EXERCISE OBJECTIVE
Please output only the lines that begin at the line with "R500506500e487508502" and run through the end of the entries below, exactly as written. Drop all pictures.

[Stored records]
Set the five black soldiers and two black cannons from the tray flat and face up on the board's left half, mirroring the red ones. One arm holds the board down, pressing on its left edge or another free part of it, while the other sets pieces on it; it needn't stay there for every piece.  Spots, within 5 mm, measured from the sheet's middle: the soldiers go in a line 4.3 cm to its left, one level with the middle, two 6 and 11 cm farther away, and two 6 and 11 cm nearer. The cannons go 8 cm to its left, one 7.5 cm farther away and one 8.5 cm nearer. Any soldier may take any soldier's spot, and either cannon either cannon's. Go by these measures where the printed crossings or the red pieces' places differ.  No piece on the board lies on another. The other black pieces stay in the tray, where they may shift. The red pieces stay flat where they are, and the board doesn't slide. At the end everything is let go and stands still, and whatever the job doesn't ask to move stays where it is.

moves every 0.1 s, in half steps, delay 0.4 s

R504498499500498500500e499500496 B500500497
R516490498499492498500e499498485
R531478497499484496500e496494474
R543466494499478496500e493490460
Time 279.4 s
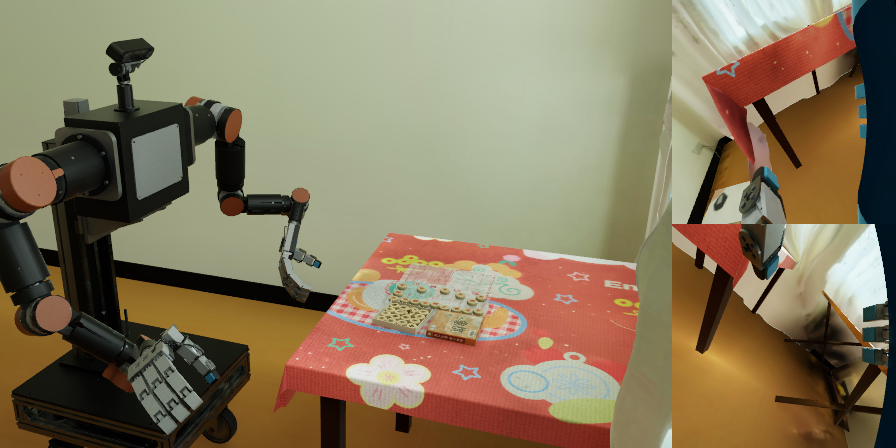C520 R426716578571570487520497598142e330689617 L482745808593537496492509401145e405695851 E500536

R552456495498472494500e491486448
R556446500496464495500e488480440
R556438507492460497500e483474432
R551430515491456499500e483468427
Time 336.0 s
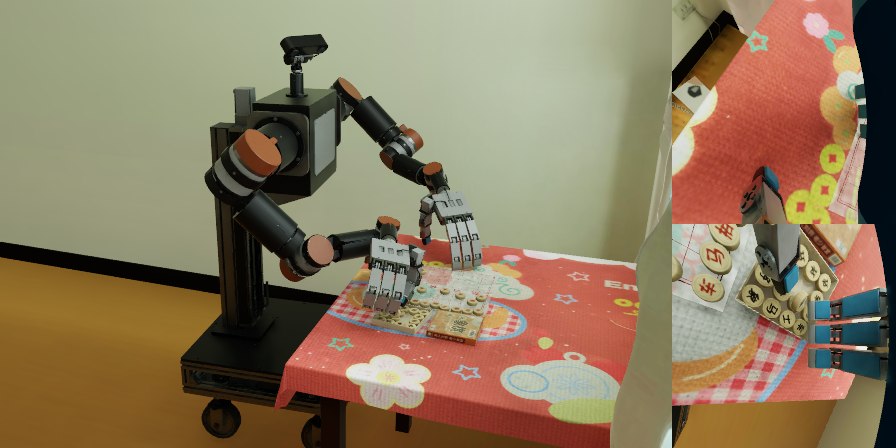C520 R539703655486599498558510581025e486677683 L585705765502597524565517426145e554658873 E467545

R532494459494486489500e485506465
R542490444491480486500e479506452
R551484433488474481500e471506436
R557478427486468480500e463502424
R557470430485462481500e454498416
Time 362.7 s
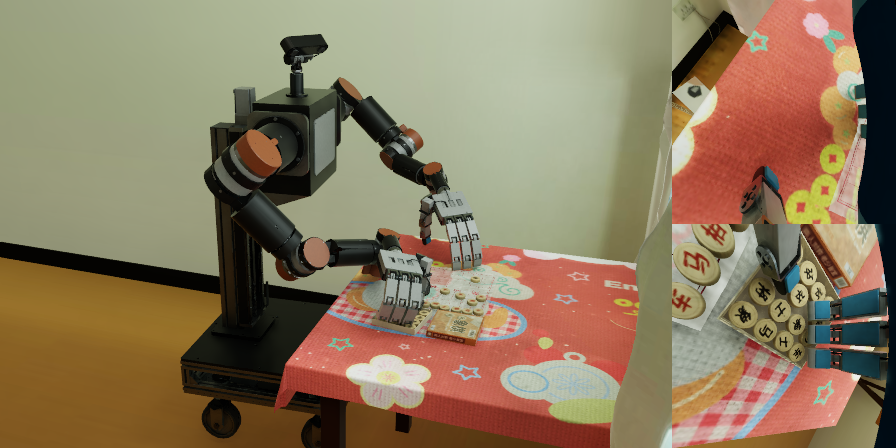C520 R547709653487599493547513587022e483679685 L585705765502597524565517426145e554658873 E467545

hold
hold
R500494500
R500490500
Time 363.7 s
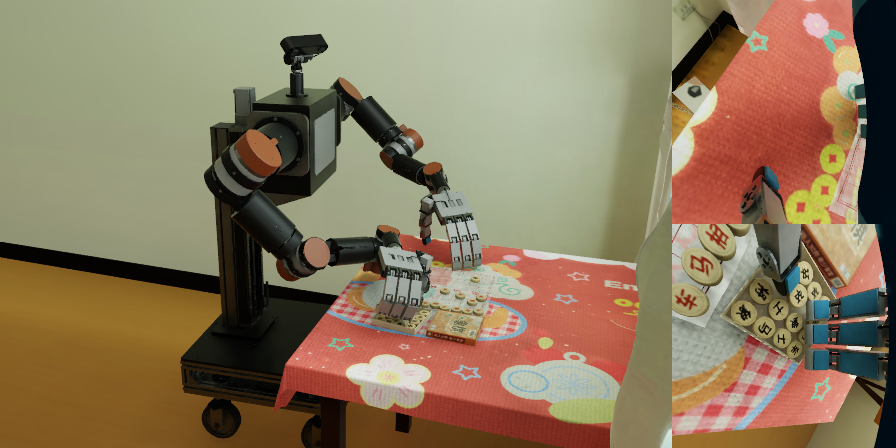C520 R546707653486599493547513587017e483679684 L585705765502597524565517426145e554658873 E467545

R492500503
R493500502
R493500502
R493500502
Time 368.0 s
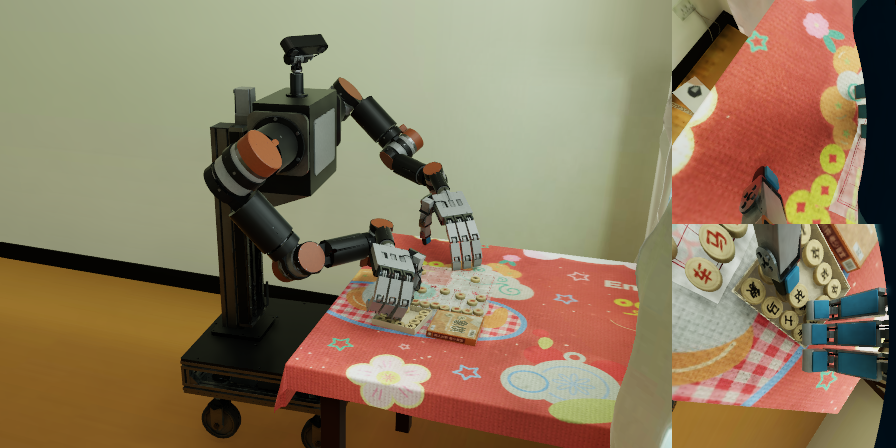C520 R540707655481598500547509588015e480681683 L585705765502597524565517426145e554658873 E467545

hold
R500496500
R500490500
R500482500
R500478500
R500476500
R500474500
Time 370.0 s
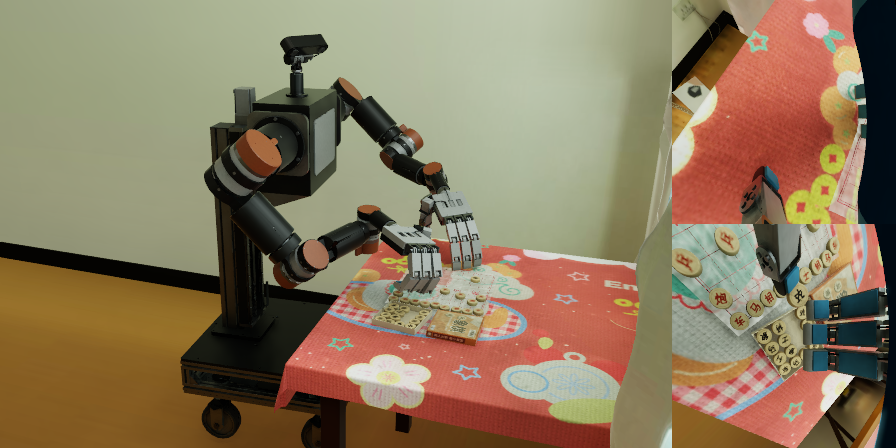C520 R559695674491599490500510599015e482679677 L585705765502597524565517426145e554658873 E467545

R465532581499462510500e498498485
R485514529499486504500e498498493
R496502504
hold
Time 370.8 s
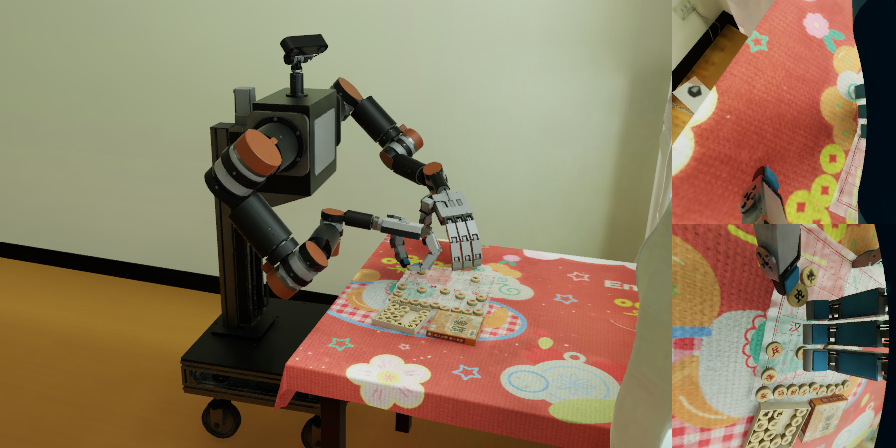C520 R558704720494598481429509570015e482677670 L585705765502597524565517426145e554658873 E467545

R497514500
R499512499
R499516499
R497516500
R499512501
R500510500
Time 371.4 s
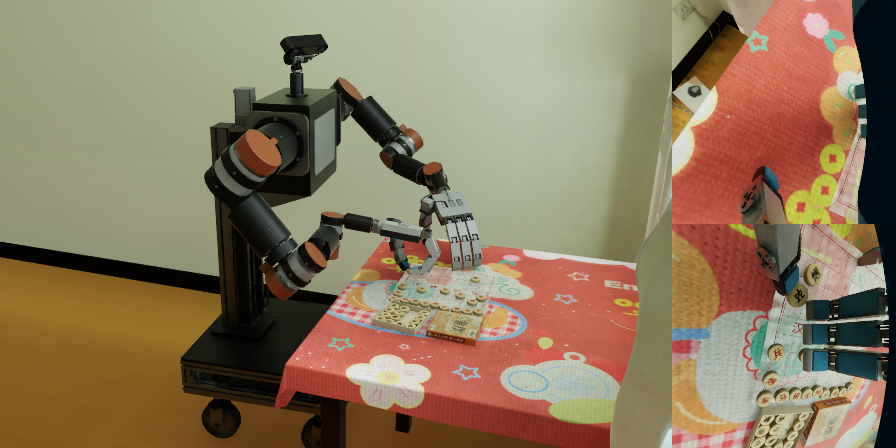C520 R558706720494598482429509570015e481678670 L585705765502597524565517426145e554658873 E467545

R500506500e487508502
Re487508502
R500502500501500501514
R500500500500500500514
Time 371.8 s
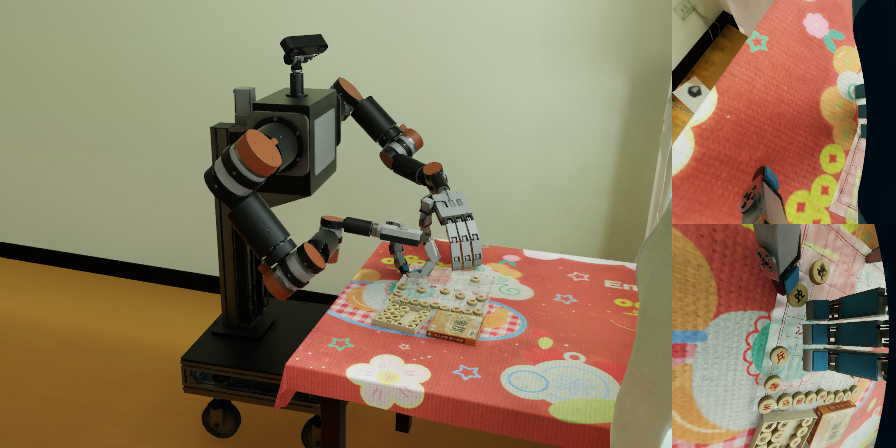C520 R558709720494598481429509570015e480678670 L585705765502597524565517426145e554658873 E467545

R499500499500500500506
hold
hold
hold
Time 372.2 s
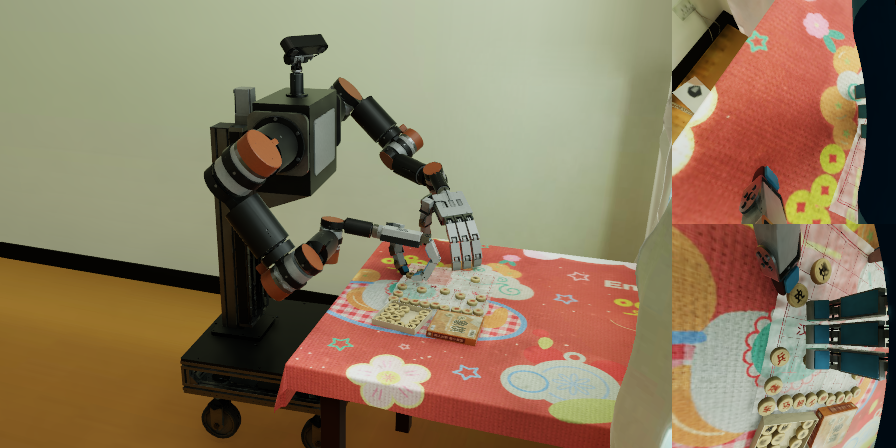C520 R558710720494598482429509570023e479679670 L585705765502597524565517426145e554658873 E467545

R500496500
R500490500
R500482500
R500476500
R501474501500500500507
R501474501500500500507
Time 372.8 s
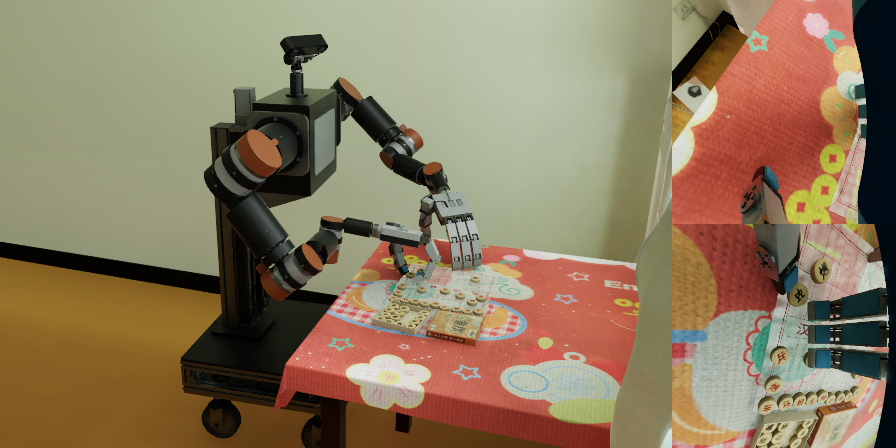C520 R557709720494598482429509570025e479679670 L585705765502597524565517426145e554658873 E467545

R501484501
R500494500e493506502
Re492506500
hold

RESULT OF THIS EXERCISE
R500506500e487508502
Re487508502
R500502500501500501514
R500500500500500500514
Time 371.8 s
C520 R558709720494598481429509570015e480678670 L585705765502597524565517426145e554658873 E467545

R499500499500500500506
hold
hold
hold
Time 372.2 s
C520 R558710720494598482429509570023e479679670 L585705765502597524565517426145e554658873 E467545

R500496500
R500490500
R500482500
R500476500
R501474501500500500507
R501474501500500500507
Time 372.8 s
C520 R557709720494598482429509570025e479679670 L585705765502597524565517426145e554658873 E467545

R501484501
R500494500e493506502
Re492506500
hold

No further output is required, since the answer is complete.